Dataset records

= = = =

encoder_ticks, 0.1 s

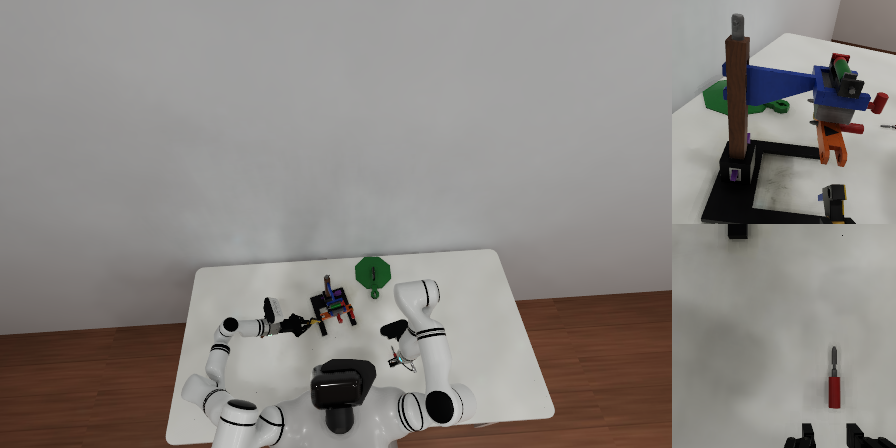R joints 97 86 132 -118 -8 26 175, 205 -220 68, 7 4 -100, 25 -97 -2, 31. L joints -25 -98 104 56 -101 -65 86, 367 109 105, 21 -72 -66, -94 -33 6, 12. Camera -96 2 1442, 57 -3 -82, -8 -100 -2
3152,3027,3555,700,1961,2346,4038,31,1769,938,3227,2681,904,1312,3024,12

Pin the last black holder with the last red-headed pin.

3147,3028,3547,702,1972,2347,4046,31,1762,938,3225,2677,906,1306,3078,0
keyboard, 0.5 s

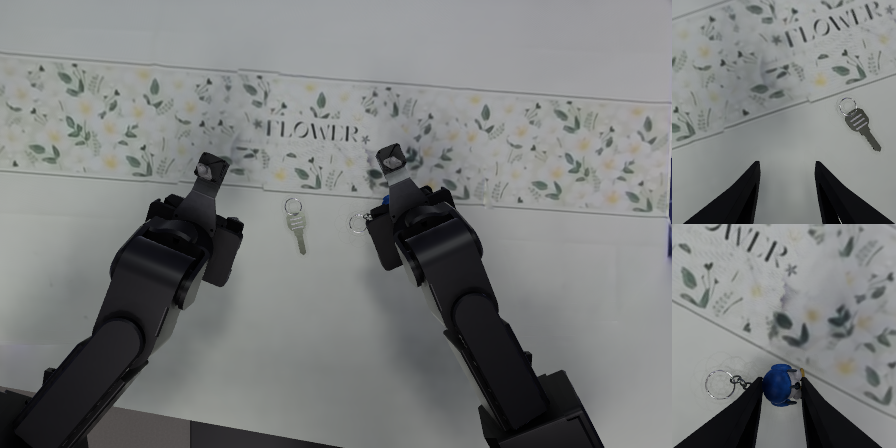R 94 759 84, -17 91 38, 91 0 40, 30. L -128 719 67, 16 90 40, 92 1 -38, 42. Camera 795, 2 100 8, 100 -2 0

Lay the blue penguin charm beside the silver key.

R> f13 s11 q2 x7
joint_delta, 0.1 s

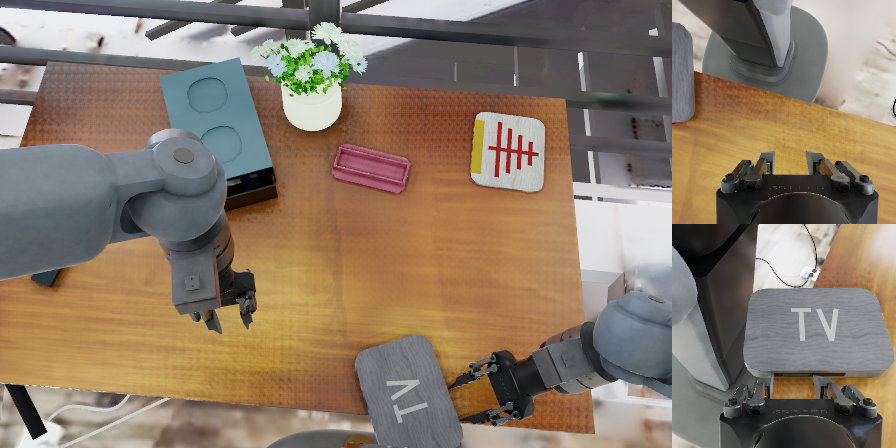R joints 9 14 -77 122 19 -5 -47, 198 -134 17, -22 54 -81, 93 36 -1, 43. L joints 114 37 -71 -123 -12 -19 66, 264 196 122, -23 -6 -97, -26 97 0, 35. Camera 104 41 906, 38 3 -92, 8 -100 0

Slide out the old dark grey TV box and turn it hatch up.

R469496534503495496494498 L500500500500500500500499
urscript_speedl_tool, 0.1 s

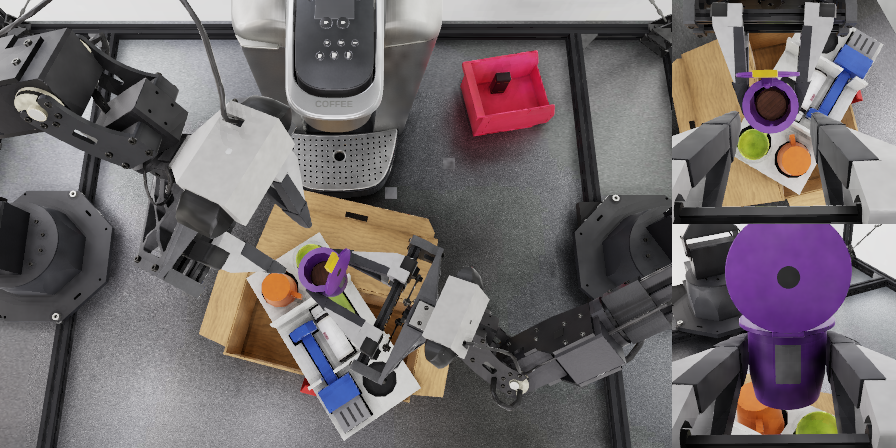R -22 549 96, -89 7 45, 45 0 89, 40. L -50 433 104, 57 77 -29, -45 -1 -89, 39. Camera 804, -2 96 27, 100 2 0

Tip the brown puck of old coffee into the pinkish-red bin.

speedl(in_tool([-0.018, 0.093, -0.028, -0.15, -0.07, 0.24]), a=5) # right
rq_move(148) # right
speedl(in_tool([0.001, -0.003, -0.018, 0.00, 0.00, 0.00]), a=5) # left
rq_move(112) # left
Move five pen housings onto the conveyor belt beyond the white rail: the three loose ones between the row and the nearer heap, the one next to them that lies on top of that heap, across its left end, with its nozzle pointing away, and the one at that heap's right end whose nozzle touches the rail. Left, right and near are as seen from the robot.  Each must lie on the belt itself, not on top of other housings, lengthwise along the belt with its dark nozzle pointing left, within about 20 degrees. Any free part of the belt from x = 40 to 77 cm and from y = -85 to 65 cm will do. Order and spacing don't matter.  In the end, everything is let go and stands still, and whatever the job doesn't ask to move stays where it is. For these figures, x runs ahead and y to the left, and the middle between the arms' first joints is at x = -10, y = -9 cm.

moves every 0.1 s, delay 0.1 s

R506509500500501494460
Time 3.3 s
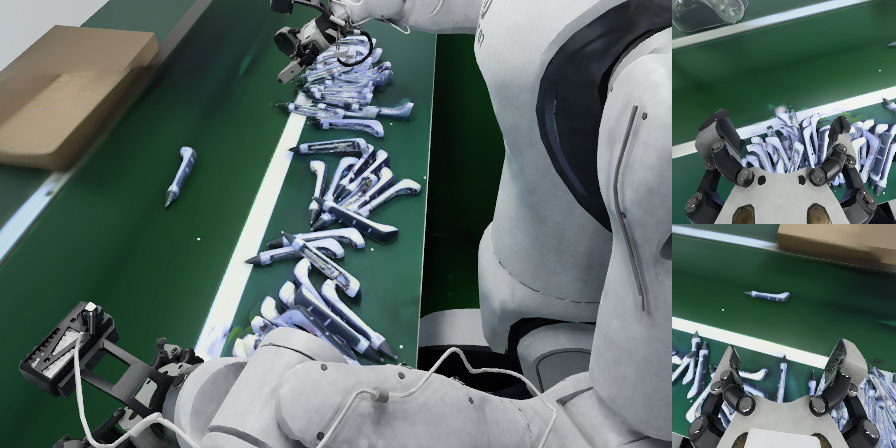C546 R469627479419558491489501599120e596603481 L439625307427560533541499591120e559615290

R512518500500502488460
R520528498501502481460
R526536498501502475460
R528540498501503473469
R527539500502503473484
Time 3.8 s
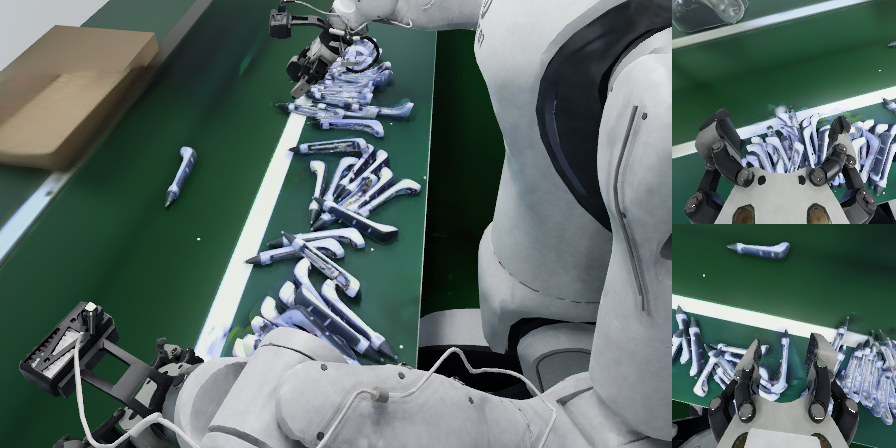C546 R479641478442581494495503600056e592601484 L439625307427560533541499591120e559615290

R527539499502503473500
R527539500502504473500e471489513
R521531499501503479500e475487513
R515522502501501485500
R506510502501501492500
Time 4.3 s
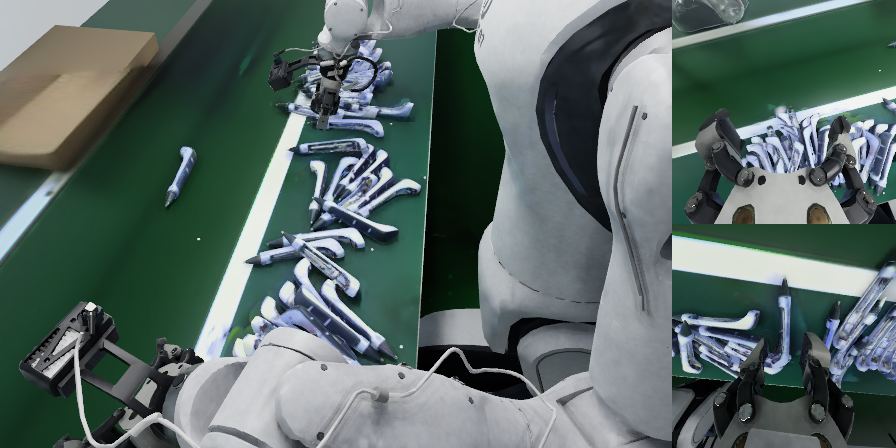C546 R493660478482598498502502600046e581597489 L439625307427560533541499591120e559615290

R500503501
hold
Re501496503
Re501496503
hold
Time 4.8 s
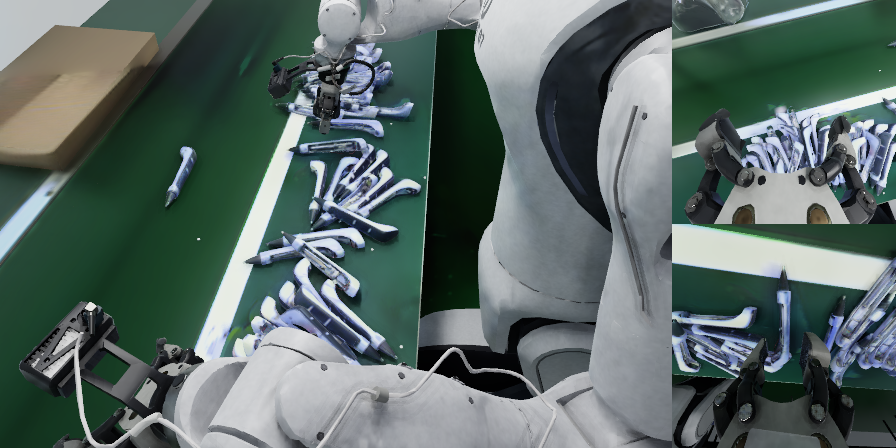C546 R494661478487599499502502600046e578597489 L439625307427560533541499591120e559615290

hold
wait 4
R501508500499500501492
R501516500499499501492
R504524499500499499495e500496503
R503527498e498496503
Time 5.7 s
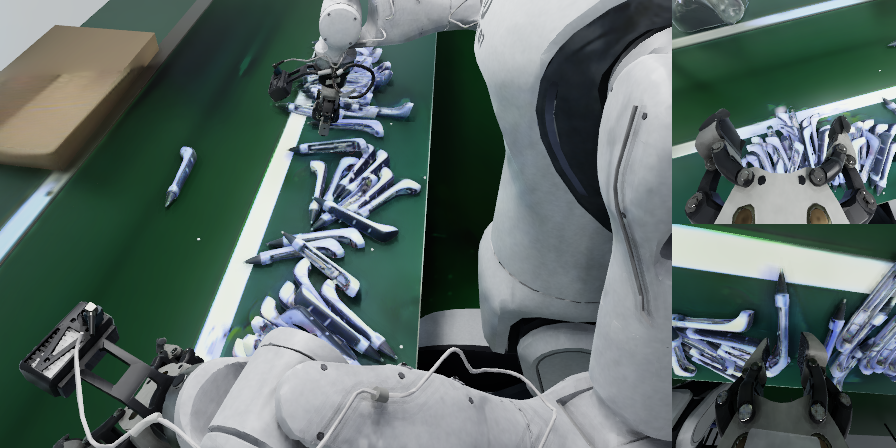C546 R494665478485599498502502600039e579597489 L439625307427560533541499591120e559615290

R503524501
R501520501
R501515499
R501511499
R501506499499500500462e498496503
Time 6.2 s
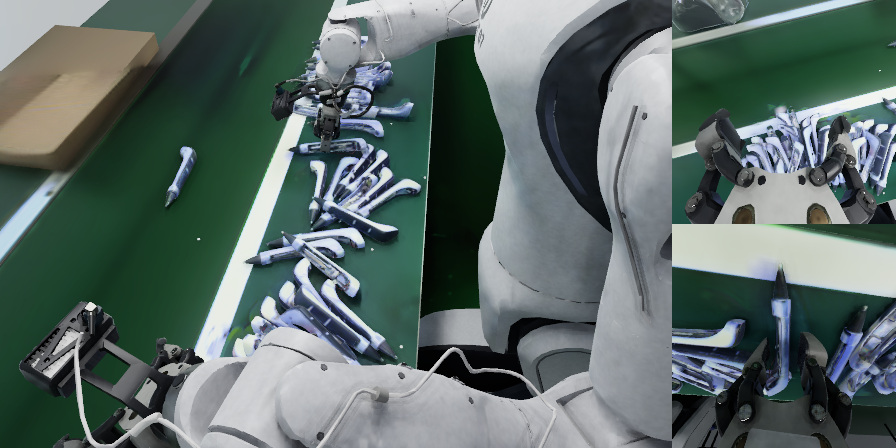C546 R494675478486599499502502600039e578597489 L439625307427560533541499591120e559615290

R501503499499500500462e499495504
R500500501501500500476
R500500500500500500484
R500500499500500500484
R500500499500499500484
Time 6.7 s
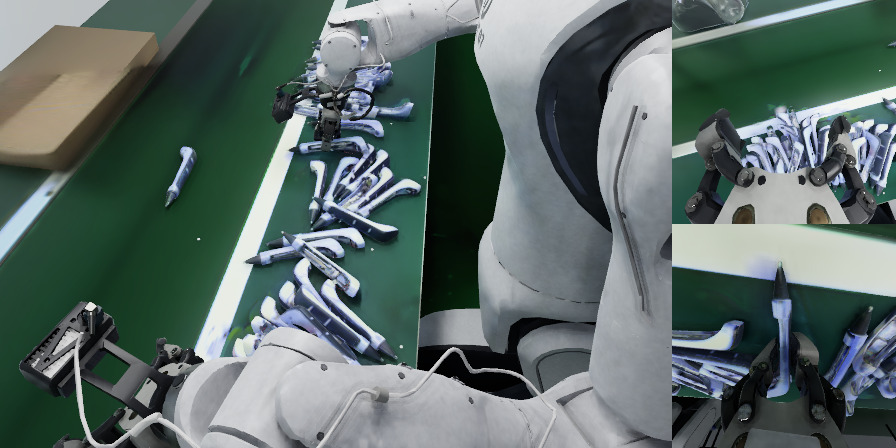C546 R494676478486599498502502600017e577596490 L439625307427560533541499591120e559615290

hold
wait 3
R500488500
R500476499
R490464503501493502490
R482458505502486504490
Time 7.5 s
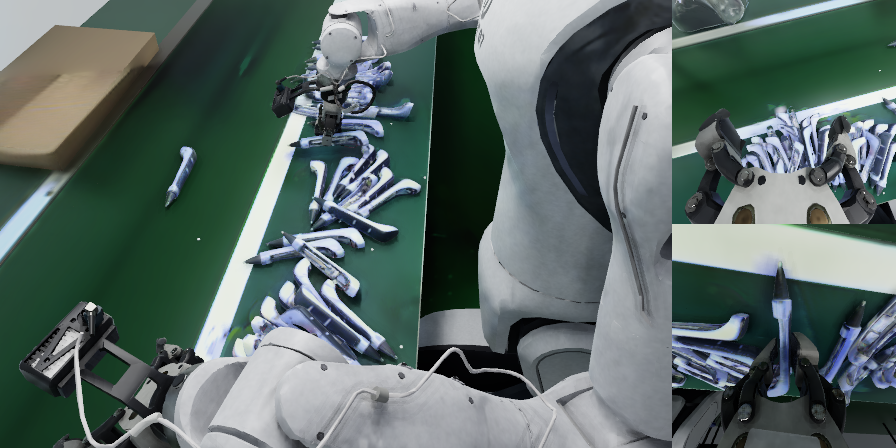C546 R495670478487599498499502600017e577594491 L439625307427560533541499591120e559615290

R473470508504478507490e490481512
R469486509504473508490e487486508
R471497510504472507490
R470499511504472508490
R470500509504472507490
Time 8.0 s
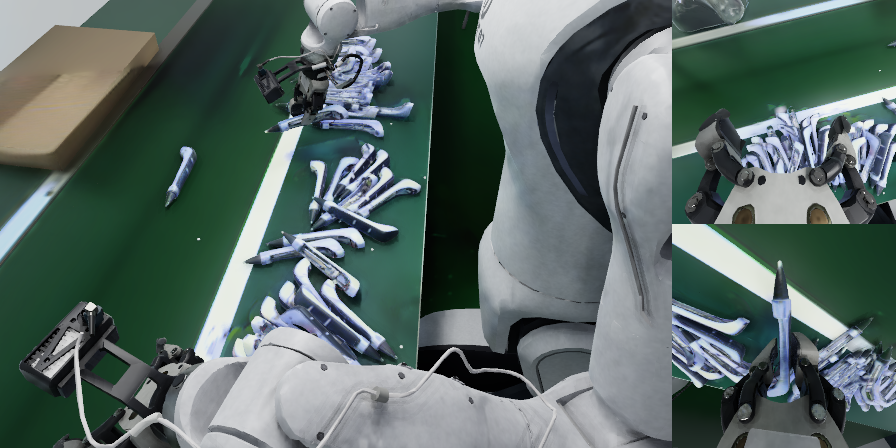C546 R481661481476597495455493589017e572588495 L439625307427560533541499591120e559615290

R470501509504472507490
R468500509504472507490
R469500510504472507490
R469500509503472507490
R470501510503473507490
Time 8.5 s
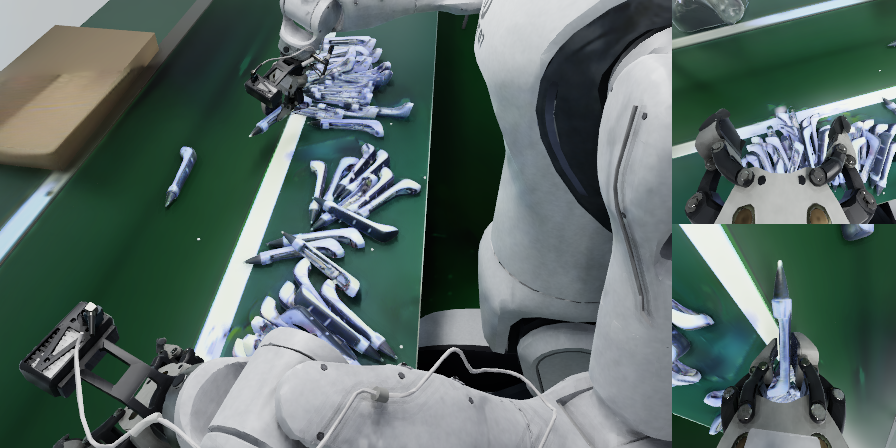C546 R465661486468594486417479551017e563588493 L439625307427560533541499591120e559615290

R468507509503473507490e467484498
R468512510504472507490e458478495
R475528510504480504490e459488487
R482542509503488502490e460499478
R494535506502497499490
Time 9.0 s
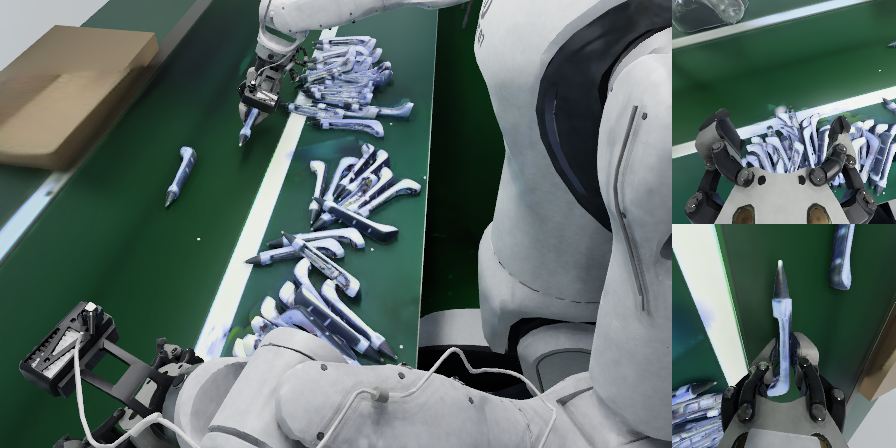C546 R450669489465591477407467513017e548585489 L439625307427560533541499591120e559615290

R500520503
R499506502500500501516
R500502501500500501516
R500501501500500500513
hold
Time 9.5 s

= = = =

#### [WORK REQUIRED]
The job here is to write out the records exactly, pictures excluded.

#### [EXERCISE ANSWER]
encoder_ticks, 0.1 s

R joints 97 86 132 -118 -8 26 175, 205 -220 68, 7 4 -100, 25 -97 -2, 31. L joints -25 -98 104 56 -101 -65 86, 367 109 105, 21 -72 -66, -94 -33 6, 12. Camera -96 2 1442, 57 -3 -82, -8 -100 -2
3152,3027,3555,700,1961,2346,4038,31,1769,938,3227,2681,904,1312,3024,12

Pin the last black holder with the last red-headed pin.

3147,3028,3547,702,1972,2347,4046,31,1762,938,3225,2677,906,1306,3078,0
keyboard, 0.5 s

R 94 759 84, -17 91 38, 91 0 40, 30. L -128 719 67, 16 90 40, 92 1 -38, 42. Camera 795, 2 100 8, 100 -2 0

Lay the blue penguin charm beside the silver key.

R> f13 s11 q2 x7
joint_delta, 0.1 s

R joints 9 14 -77 122 19 -5 -47, 198 -134 17, -22 54 -81, 93 36 -1, 43. L joints 114 37 -71 -123 -12 -19 66, 264 196 122, -23 -6 -97, -26 97 0, 35. Camera 104 41 906, 38 3 -92, 8 -100 0

Slide out the old dark grey TV box and turn it hatch up.

R469496534503495496494498 L500500500500500500500499
urscript_speedl_tool, 0.1 s

R -22 549 96, -89 7 45, 45 0 89, 40. L -50 433 104, 57 77 -29, -45 -1 -89, 39. Camera 804, -2 96 27, 100 2 0

Tip the brown puck of old coffee into the pinkish-red bin.

speedl(in_tool([-0.018, 0.093, -0.028, -0.15, -0.07, 0.24]), a=5) # right
rq_move(148) # right
speedl(in_tool([0.001, -0.003, -0.018, 0.00, 0.00, 0.00]), a=5) # left
rq_move(112) # left
Move five pen housings onto the conveyor belt beyond the white rail: the three loose ones between the row and the nearer heap, the one next to them that lies on top of that heap, across its left end, with its nozzle pointing away, and the one at that heap's right end whose nozzle touches the rail. Left, right and near are as seen from the robot.  Each must lie on the belt itself, not on top of other housings, lengthwise along the belt with its dark nozzle pointing left, within about 20 degrees. Any free part of the belt from x = 40 to 77 cm and from y = -85 to 65 cm will do. Order and spacing don't matter.  In the end, everything is let go and stands still, and whatever the job doesn't ask to move stays where it is. For these figures, x runs ahead and y to the left, and the middle between the arms' first joints is at x = -10, y = -9 cm.

moves every 0.1 s, delay 0.1 s

R506509500500501494460
Time 3.3 s
C546 R469627479419558491489501599120e596603481 L439625307427560533541499591120e559615290

R512518500500502488460
R520528498501502481460
R526536498501502475460
R528540498501503473469
R527539500502503473484
Time 3.8 s
C546 R479641478442581494495503600056e592601484 L439625307427560533541499591120e559615290

R527539499502503473500
R527539500502504473500e471489513
R521531499501503479500e475487513
R515522502501501485500
R506510502501501492500
Time 4.3 s
C546 R493660478482598498502502600046e581597489 L439625307427560533541499591120e559615290

R500503501
hold
Re501496503
Re501496503
hold
Time 4.8 s
C546 R494661478487599499502502600046e578597489 L439625307427560533541499591120e559615290

hold
wait 4
R501508500499500501492
R501516500499499501492
R504524499500499499495e500496503
R503527498e498496503
Time 5.7 s
C546 R494665478485599498502502600039e579597489 L439625307427560533541499591120e559615290

R503524501
R501520501
R501515499
R501511499
R501506499499500500462e498496503
Time 6.2 s
C546 R494675478486599499502502600039e578597489 L439625307427560533541499591120e559615290

R501503499499500500462e499495504
R500500501501500500476
R500500500500500500484
R500500499500500500484
R500500499500499500484
Time 6.7 s
C546 R494676478486599498502502600017e577596490 L439625307427560533541499591120e559615290

hold
wait 3
R500488500
R500476499
R490464503501493502490
R482458505502486504490
Time 7.5 s
C546 R495670478487599498499502600017e577594491 L439625307427560533541499591120e559615290

R473470508504478507490e490481512
R469486509504473508490e487486508
R471497510504472507490
R470499511504472508490
R470500509504472507490
Time 8.0 s
C546 R481661481476597495455493589017e572588495 L439625307427560533541499591120e559615290

R470501509504472507490
R468500509504472507490
R469500510504472507490
R469500509503472507490
R470501510503473507490
Time 8.5 s
C546 R465661486468594486417479551017e563588493 L439625307427560533541499591120e559615290

R468507509503473507490e467484498
R468512510504472507490e458478495
R475528510504480504490e459488487
R482542509503488502490e460499478
R494535506502497499490
Time 9.0 s
C546 R450669489465591477407467513017e548585489 L439625307427560533541499591120e559615290

R500520503
R499506502500500501516
R500502501500500501516
R500501501500500500513
hold
Time 9.5 s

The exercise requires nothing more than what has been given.